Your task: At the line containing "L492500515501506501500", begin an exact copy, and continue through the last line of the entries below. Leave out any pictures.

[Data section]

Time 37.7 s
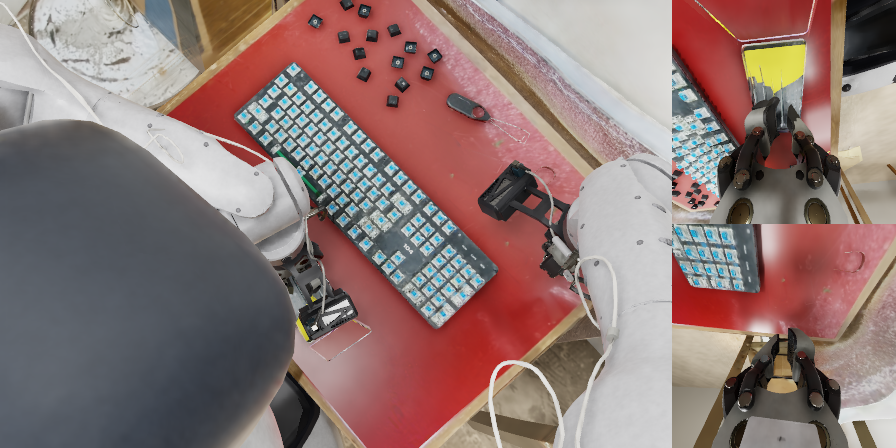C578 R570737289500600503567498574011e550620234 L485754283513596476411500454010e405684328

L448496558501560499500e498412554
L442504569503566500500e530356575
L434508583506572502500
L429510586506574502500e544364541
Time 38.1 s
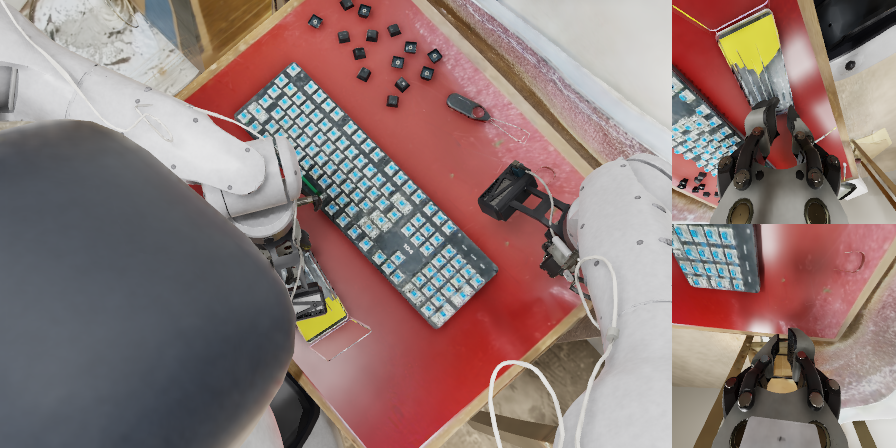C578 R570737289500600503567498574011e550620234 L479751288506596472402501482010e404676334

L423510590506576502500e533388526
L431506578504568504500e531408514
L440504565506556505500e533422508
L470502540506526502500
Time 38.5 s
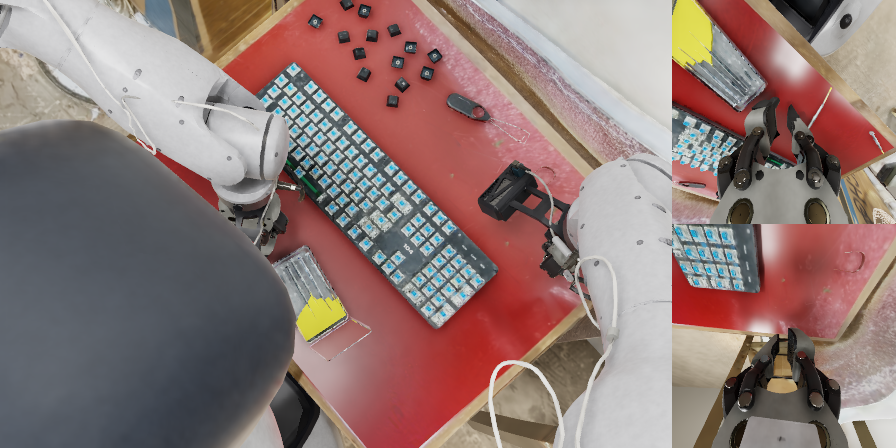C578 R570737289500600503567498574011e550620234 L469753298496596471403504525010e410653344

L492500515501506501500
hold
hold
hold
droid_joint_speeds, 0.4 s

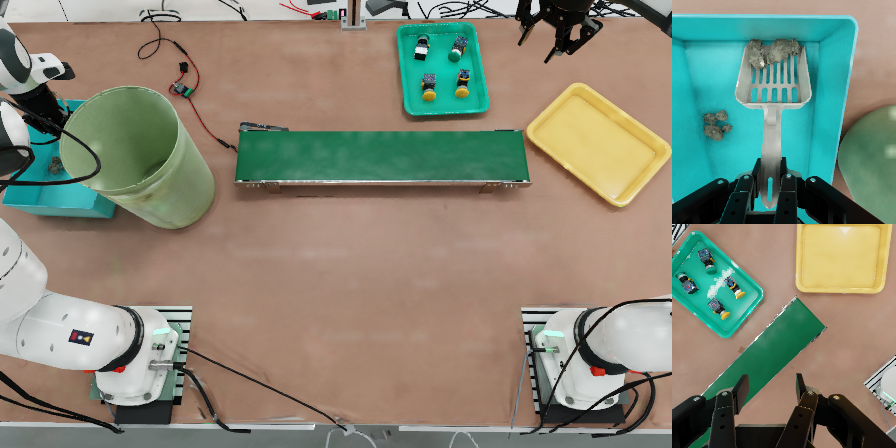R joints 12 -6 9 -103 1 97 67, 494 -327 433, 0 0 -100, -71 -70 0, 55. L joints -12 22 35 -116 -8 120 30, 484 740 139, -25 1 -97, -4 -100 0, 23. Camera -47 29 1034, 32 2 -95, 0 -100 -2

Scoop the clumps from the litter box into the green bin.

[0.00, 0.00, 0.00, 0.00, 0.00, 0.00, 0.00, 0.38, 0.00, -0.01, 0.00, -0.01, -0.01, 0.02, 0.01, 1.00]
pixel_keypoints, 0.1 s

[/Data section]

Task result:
L492500515501506501500
hold
hold
hold
droid_joint_speeds, 0.4 s

R joints 12 -6 9 -103 1 97 67, 494 -327 433, 0 0 -100, -71 -70 0, 55. L joints -12 22 35 -116 -8 120 30, 484 740 139, -25 1 -97, -4 -100 0, 23. Camera -47 29 1034, 32 2 -95, 0 -100 -2

Scoop the clumps from the litter box into the green bin.

[0.00, 0.00, 0.00, 0.00, 0.00, 0.00, 0.00, 0.38, 0.00, -0.01, 0.00, -0.01, -0.01, 0.02, 0.01, 1.00]
pixel_keypoints, 0.1 s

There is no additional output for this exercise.